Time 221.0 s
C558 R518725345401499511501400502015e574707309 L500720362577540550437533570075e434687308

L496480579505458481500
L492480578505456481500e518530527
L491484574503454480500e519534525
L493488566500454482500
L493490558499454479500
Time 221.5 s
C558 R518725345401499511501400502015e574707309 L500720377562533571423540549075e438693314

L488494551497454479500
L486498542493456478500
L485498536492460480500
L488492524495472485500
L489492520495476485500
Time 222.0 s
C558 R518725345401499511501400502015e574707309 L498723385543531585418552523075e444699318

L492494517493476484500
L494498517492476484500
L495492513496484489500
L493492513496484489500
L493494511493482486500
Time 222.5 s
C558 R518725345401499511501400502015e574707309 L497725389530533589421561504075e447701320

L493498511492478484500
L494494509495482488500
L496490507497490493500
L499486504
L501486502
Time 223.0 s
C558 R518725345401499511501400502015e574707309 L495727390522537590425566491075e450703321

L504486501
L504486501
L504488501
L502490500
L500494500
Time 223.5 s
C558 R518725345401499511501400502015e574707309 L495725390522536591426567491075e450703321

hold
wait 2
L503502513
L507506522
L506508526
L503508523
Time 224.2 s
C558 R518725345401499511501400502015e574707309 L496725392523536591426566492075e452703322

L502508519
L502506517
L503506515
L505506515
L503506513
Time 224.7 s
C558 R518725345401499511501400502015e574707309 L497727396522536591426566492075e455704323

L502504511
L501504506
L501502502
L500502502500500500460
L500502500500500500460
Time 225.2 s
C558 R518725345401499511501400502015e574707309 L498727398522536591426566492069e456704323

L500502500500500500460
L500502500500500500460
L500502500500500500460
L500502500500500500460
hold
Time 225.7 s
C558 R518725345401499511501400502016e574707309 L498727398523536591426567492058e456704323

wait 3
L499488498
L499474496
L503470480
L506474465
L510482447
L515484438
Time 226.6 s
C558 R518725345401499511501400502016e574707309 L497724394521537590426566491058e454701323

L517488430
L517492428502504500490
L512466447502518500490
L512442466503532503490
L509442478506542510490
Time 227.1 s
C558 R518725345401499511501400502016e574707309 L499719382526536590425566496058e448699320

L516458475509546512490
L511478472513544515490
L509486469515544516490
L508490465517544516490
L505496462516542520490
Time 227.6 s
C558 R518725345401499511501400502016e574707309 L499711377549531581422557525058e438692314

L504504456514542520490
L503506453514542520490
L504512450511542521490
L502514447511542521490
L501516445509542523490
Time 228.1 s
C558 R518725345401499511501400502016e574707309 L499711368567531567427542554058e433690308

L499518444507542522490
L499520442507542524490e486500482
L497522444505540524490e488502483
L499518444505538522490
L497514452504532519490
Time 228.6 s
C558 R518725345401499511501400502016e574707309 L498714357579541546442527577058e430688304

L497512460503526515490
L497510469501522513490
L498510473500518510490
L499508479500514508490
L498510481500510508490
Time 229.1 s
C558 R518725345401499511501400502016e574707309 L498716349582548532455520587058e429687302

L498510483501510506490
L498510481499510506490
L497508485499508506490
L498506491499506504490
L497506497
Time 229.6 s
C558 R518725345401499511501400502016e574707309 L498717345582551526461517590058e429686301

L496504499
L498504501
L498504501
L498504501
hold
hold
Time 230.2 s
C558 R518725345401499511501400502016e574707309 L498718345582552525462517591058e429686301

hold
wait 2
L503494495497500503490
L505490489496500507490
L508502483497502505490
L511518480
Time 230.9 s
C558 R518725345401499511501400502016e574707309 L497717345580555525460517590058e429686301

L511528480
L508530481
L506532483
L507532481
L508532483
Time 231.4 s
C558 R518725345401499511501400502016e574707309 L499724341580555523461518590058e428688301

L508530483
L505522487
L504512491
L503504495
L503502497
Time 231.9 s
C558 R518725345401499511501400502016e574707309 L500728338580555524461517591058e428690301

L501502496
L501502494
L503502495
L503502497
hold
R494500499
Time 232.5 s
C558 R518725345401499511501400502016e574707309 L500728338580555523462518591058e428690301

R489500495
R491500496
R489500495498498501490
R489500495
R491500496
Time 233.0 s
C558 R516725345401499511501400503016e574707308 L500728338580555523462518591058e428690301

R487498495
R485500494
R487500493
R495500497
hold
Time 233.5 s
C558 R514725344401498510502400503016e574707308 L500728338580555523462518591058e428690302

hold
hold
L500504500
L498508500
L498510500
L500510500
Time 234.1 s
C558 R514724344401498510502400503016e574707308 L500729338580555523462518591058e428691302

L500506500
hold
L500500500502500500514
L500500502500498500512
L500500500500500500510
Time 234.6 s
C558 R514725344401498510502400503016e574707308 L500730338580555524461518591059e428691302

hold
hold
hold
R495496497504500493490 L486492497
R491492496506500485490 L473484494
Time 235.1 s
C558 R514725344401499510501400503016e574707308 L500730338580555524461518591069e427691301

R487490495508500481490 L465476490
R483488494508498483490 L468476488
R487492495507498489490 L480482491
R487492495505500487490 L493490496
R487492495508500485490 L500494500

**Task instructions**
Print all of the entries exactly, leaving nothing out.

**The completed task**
Time 221.0 s
C558 R518725345401499511501400502015e574707309 L500720362577540550437533570075e434687308

L496480579505458481500
L492480578505456481500e518530527
L491484574503454480500e519534525
L493488566500454482500
L493490558499454479500
Time 221.5 s
C558 R518725345401499511501400502015e574707309 L500720377562533571423540549075e438693314

L488494551497454479500
L486498542493456478500
L485498536492460480500
L488492524495472485500
L489492520495476485500
Time 222.0 s
C558 R518725345401499511501400502015e574707309 L498723385543531585418552523075e444699318

L492494517493476484500
L494498517492476484500
L495492513496484489500
L493492513496484489500
L493494511493482486500
Time 222.5 s
C558 R518725345401499511501400502015e574707309 L497725389530533589421561504075e447701320

L493498511492478484500
L494494509495482488500
L496490507497490493500
L499486504
L501486502
Time 223.0 s
C558 R518725345401499511501400502015e574707309 L495727390522537590425566491075e450703321

L504486501
L504486501
L504488501
L502490500
L500494500
Time 223.5 s
C558 R518725345401499511501400502015e574707309 L495725390522536591426567491075e450703321

hold
wait 2
L503502513
L507506522
L506508526
L503508523
Time 224.2 s
C558 R518725345401499511501400502015e574707309 L496725392523536591426566492075e452703322

L502508519
L502506517
L503506515
L505506515
L503506513
Time 224.7 s
C558 R518725345401499511501400502015e574707309 L497727396522536591426566492075e455704323

L502504511
L501504506
L501502502
L500502502500500500460
L500502500500500500460
Time 225.2 s
C558 R518725345401499511501400502015e574707309 L498727398522536591426566492069e456704323

L500502500500500500460
L500502500500500500460
L500502500500500500460
L500502500500500500460
hold
Time 225.7 s
C558 R518725345401499511501400502016e574707309 L498727398523536591426567492058e456704323

wait 3
L499488498
L499474496
L503470480
L506474465
L510482447
L515484438
Time 226.6 s
C558 R518725345401499511501400502016e574707309 L497724394521537590426566491058e454701323

L517488430
L517492428502504500490
L512466447502518500490
L512442466503532503490
L509442478506542510490
Time 227.1 s
C558 R518725345401499511501400502016e574707309 L499719382526536590425566496058e448699320

L516458475509546512490
L511478472513544515490
L509486469515544516490
L508490465517544516490
L505496462516542520490
Time 227.6 s
C558 R518725345401499511501400502016e574707309 L499711377549531581422557525058e438692314

L504504456514542520490
L503506453514542520490
L504512450511542521490
L502514447511542521490
L501516445509542523490
Time 228.1 s
C558 R518725345401499511501400502016e574707309 L499711368567531567427542554058e433690308

L499518444507542522490
L499520442507542524490e486500482
L497522444505540524490e488502483
L499518444505538522490
L497514452504532519490
Time 228.6 s
C558 R518725345401499511501400502016e574707309 L498714357579541546442527577058e430688304

L497512460503526515490
L497510469501522513490
L498510473500518510490
L499508479500514508490
L498510481500510508490
Time 229.1 s
C558 R518725345401499511501400502016e574707309 L498716349582548532455520587058e429687302

L498510483501510506490
L498510481499510506490
L497508485499508506490
L498506491499506504490
L497506497
Time 229.6 s
C558 R518725345401499511501400502016e574707309 L498717345582551526461517590058e429686301

L496504499
L498504501
L498504501
L498504501
hold
hold
Time 230.2 s
C558 R518725345401499511501400502016e574707309 L498718345582552525462517591058e429686301

hold
wait 2
L503494495497500503490
L505490489496500507490
L508502483497502505490
L511518480
Time 230.9 s
C558 R518725345401499511501400502016e574707309 L497717345580555525460517590058e429686301

L511528480
L508530481
L506532483
L507532481
L508532483
Time 231.4 s
C558 R518725345401499511501400502016e574707309 L499724341580555523461518590058e428688301

L508530483
L505522487
L504512491
L503504495
L503502497
Time 231.9 s
C558 R518725345401499511501400502016e574707309 L500728338580555524461517591058e428690301

L501502496
L501502494
L503502495
L503502497
hold
R494500499
Time 232.5 s
C558 R518725345401499511501400502016e574707309 L500728338580555523462518591058e428690301

R489500495
R491500496
R489500495498498501490
R489500495
R491500496
Time 233.0 s
C558 R516725345401499511501400503016e574707308 L500728338580555523462518591058e428690301

R487498495
R485500494
R487500493
R495500497
hold
Time 233.5 s
C558 R514725344401498510502400503016e574707308 L500728338580555523462518591058e428690302

hold
hold
L500504500
L498508500
L498510500
L500510500
Time 234.1 s
C558 R514724344401498510502400503016e574707308 L500729338580555523462518591058e428691302

L500506500
hold
L500500500502500500514
L500500502500498500512
L500500500500500500510
Time 234.6 s
C558 R514725344401498510502400503016e574707308 L500730338580555524461518591059e428691302

hold
hold
hold
R495496497504500493490 L486492497
R491492496506500485490 L473484494
Time 235.1 s
C558 R514725344401499510501400503016e574707308 L500730338580555524461518591069e427691301

R487490495508500481490 L465476490
R483488494508498483490 L468476488
R487492495507498489490 L480482491
R487492495505500487490 L493490496
R487492495508500485490 L500494500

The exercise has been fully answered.